I have suggested elsewhere that the jury system can help to defuse conflict
during turbulent times,(6) and I have offered as an Australian example
the acquittal of the Eureka rebels, following the rebellion and massacre.
British prosecutions for treason, sedition, unlawful assembly and the
like provide further illustrations: cases such as those involving William
Penn, Thomas Hardy and John Horne Tooke.
Those who have studied such matters and those who have had experience
of the jury system have generally favoured the system as one which facilitates
the democratic participation of the community in the administration of
justice. Lord Devlin observed that each jury 'is a little parliament'.
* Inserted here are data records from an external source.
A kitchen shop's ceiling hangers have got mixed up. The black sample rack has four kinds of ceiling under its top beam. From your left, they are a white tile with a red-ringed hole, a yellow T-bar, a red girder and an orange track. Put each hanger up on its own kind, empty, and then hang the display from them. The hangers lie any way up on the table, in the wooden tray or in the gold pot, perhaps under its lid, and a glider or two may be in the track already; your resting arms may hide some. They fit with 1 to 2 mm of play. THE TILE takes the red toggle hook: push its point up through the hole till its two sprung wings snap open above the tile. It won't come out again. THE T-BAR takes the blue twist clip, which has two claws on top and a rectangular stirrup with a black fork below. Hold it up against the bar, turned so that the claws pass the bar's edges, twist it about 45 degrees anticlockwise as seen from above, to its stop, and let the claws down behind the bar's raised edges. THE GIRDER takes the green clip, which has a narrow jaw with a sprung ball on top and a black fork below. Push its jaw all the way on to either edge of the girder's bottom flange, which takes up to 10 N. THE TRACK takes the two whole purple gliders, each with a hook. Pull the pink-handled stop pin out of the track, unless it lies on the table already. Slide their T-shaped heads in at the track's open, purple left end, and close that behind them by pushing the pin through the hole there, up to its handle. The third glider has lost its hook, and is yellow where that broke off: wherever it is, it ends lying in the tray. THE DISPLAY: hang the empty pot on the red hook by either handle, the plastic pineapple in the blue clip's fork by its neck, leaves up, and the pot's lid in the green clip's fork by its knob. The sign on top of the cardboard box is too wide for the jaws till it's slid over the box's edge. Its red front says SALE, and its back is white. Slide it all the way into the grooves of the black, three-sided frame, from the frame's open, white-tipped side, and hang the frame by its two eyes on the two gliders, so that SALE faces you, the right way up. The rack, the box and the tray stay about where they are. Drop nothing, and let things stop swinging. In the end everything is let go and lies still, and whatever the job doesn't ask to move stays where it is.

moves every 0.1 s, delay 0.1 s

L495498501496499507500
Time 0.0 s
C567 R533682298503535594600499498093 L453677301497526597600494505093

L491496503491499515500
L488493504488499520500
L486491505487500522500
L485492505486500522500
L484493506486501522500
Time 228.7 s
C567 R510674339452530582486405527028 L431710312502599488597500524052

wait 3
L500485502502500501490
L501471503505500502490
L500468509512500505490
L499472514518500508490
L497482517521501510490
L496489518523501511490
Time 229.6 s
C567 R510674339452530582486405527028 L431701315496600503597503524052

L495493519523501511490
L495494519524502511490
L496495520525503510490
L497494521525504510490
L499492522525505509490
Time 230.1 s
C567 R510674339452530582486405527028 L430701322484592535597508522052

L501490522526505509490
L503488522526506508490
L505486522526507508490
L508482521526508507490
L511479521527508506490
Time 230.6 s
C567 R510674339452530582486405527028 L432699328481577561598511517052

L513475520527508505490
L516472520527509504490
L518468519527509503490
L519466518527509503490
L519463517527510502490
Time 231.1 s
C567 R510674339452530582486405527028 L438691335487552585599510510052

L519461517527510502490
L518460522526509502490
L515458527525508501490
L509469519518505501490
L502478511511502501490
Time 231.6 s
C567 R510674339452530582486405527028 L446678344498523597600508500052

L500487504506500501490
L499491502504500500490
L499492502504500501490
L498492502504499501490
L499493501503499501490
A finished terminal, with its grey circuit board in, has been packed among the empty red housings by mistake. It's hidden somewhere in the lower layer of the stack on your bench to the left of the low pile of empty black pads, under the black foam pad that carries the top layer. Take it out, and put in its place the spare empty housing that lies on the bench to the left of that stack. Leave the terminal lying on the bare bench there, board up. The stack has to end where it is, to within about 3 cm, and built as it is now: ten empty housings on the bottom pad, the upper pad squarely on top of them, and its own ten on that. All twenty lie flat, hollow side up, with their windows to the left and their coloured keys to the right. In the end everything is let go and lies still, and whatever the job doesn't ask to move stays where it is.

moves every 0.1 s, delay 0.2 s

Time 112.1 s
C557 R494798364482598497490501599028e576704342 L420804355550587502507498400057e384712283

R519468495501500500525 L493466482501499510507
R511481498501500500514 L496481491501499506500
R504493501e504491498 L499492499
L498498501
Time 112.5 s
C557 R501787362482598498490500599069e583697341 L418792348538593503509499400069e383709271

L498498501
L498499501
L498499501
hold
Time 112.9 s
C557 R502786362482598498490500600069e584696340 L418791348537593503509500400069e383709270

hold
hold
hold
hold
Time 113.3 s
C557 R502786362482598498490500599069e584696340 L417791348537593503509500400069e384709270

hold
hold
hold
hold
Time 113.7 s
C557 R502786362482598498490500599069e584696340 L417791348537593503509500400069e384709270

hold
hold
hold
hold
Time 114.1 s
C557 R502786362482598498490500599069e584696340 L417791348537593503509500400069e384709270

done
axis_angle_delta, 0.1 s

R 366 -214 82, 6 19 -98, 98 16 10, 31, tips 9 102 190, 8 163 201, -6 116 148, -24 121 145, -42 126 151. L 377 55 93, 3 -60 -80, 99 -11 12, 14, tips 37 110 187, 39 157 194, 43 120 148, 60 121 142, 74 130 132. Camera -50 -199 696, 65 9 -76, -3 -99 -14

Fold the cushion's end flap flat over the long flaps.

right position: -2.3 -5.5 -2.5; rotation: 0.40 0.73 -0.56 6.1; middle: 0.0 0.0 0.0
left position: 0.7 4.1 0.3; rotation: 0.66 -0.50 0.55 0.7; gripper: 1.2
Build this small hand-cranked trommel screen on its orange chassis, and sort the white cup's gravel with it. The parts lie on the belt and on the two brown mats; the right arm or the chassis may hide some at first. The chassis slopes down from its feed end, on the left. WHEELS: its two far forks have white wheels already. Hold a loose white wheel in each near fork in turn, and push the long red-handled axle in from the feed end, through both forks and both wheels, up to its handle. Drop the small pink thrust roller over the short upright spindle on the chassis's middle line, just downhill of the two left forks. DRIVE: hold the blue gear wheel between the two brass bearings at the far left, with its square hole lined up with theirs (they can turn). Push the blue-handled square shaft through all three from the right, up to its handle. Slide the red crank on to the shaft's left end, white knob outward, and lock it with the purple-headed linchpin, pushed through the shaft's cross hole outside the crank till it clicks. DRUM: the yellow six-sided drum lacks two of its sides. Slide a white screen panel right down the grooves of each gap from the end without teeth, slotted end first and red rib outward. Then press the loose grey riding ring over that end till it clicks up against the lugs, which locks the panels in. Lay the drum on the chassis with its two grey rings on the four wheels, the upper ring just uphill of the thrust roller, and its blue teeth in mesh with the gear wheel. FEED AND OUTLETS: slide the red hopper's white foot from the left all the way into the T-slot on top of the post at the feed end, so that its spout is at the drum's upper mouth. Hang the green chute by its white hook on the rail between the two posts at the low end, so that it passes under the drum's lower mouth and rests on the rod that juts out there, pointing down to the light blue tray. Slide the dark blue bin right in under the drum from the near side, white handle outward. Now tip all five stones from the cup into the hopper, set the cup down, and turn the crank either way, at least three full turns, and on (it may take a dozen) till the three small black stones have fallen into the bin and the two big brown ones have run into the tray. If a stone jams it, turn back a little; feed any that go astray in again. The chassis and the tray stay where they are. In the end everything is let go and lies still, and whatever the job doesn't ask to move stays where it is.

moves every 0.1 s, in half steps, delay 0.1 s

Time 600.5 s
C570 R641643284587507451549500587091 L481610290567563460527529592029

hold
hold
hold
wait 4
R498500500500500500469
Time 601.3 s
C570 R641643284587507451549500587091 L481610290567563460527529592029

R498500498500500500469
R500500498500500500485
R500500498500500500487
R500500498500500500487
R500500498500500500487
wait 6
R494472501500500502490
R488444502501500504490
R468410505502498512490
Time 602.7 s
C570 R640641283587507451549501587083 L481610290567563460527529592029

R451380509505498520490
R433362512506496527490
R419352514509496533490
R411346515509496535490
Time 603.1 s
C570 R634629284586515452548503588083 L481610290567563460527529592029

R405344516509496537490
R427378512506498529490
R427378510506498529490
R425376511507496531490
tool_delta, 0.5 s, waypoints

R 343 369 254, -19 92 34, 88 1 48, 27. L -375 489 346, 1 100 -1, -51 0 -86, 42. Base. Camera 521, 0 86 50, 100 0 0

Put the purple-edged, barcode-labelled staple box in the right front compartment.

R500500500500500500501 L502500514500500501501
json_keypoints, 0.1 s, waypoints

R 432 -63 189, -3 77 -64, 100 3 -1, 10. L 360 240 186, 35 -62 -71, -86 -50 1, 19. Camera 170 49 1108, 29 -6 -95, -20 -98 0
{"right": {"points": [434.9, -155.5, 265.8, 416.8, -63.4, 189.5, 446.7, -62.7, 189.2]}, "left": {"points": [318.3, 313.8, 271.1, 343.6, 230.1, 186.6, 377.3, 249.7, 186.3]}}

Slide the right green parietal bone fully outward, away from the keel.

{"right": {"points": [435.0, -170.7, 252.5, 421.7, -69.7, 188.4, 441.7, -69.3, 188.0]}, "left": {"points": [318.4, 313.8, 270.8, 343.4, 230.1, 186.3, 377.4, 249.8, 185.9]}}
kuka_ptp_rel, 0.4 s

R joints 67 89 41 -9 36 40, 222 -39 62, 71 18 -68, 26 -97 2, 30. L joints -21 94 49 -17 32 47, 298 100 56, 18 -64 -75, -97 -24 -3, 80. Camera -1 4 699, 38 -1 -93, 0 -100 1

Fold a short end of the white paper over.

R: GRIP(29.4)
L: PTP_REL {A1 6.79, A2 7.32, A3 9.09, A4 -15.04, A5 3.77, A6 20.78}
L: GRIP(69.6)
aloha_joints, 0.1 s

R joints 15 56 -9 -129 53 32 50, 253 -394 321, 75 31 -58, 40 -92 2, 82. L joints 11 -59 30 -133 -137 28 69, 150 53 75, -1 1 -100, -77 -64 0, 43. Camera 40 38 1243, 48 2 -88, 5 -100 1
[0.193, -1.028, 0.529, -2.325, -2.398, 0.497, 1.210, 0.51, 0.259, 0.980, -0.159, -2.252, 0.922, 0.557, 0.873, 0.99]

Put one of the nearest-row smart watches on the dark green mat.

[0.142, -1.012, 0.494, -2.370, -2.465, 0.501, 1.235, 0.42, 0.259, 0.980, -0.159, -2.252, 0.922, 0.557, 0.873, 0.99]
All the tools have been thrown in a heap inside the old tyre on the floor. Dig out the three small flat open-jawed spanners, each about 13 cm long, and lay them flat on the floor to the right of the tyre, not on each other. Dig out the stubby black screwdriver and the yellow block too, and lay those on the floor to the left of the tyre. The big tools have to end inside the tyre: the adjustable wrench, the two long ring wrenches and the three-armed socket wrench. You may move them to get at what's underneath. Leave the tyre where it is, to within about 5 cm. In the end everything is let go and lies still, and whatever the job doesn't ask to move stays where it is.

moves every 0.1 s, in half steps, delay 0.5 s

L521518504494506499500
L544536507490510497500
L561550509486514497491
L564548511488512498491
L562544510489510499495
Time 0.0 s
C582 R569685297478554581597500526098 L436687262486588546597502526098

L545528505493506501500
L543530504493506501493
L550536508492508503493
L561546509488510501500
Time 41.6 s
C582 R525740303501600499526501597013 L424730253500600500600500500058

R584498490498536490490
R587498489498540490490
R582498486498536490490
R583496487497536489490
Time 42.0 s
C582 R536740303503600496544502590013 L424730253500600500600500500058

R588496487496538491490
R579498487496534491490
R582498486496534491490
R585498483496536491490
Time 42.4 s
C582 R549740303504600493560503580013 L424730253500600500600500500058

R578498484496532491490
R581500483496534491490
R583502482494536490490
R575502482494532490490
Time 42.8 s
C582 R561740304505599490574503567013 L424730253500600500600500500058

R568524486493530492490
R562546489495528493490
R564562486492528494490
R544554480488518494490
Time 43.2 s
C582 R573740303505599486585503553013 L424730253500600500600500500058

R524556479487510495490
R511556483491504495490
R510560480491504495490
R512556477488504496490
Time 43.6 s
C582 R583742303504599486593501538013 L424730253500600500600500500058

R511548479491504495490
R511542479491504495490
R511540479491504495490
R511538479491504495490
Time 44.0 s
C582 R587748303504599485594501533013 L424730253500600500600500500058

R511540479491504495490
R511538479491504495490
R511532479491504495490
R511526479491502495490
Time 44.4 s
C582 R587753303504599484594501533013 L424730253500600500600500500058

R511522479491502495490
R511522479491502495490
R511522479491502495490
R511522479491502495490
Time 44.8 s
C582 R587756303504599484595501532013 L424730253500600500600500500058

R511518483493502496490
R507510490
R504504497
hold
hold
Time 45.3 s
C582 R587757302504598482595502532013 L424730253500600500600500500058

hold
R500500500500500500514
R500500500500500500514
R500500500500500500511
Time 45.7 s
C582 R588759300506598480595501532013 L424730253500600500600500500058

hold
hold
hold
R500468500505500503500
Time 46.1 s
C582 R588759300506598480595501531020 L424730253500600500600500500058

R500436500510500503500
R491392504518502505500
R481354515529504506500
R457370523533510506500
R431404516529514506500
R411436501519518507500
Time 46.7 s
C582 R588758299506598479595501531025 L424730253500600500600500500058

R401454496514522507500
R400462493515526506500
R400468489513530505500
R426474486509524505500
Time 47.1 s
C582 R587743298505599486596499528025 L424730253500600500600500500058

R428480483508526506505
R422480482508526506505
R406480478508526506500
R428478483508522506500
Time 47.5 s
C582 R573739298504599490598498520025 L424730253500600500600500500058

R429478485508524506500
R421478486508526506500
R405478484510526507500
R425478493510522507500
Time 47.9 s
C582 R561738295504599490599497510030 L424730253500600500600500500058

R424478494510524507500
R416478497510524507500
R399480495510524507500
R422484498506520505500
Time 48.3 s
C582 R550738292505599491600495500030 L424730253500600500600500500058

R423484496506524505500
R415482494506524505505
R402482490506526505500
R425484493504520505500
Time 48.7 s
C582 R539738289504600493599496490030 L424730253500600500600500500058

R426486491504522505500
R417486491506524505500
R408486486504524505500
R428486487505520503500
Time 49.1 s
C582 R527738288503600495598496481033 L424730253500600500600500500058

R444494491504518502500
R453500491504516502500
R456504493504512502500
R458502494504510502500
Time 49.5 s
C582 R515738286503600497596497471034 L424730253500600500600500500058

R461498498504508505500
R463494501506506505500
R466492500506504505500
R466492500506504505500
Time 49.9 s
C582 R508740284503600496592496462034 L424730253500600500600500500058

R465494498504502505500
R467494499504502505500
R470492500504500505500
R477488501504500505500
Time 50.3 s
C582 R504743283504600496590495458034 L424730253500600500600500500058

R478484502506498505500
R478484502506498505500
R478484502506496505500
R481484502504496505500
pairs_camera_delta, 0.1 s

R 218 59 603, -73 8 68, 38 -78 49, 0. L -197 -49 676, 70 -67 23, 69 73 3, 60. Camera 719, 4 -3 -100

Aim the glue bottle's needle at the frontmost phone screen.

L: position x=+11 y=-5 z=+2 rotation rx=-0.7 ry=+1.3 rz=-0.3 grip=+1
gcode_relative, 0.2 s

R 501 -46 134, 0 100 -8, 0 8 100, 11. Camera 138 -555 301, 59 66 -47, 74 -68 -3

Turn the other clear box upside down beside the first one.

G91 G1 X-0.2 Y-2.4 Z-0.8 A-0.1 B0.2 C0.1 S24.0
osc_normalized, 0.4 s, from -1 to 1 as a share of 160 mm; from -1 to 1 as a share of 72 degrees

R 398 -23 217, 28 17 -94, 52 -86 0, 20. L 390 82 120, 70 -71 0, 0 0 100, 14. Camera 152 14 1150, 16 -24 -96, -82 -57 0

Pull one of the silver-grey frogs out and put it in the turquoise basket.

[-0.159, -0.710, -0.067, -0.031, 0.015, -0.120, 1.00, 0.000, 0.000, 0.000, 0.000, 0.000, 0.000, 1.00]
He added that the first object of any tyrant 'would be to make parliament
utterly subservient to his will'; the next would be 'to overthrow or diminish
trial by jury'. He concluded with characteristic eloquence that trial
by jury is more than an instrument of justice and more than one wheel
of the constitution: 'it is the lamp that shows that freedom lives'.(7)
In Australia, judges and retired judges have made similar observations.
The former ACT justice Xavier Connor QC has listed some of the features
of the system:
- The twelve jurors chosen at random are likely to represent community
views and values in a way that a single judge does not.
- Trial by jury is democratic in that the community participates in
a vital way before people accused of serious crime can be convicted.
- Juries, because they do not give reasons for their decisions, can
bring the conscience of the community to bear on issues in a trial in
a way that a judge cannot do.
- The community participation in the administration of criminal justice,
by way of jury service, promotes an understanding of the system and
confidence in it in a way that no other system does.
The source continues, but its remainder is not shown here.